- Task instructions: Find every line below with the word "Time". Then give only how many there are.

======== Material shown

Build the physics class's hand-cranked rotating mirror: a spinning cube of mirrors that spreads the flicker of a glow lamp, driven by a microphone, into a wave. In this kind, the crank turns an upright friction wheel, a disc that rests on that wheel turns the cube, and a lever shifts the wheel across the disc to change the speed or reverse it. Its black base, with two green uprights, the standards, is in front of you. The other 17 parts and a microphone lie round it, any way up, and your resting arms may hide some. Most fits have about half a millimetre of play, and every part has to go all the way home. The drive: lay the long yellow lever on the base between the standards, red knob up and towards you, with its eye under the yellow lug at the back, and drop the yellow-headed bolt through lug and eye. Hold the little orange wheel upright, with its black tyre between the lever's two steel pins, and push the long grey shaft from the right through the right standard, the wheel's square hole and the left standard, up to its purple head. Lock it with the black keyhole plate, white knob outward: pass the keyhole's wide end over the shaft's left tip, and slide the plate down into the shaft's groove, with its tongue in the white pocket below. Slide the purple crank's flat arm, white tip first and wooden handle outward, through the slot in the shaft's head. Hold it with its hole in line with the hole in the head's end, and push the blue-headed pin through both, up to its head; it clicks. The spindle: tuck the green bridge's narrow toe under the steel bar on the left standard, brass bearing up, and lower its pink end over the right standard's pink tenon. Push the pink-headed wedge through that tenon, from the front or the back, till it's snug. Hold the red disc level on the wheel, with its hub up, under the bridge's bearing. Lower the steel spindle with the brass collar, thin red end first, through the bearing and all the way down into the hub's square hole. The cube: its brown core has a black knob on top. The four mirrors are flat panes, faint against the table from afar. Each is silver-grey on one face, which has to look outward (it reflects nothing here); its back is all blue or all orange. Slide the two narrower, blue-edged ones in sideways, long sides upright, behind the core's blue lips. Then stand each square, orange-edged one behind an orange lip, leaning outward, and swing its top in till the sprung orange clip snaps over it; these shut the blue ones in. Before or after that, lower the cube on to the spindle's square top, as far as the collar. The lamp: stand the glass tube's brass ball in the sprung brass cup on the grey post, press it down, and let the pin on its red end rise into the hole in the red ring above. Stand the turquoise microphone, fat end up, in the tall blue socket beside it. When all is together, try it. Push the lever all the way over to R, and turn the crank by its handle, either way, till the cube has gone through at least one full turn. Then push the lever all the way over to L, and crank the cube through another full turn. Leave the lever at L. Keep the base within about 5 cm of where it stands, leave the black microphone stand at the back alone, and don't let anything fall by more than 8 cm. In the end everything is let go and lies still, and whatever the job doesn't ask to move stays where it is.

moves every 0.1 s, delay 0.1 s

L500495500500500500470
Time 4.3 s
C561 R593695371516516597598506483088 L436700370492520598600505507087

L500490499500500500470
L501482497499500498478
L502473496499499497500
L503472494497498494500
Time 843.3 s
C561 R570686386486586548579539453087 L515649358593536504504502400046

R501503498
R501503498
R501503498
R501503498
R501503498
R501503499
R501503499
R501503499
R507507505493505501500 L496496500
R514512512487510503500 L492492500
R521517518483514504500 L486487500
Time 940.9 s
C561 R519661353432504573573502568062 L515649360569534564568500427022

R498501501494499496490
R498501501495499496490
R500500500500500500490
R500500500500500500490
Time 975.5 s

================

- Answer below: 4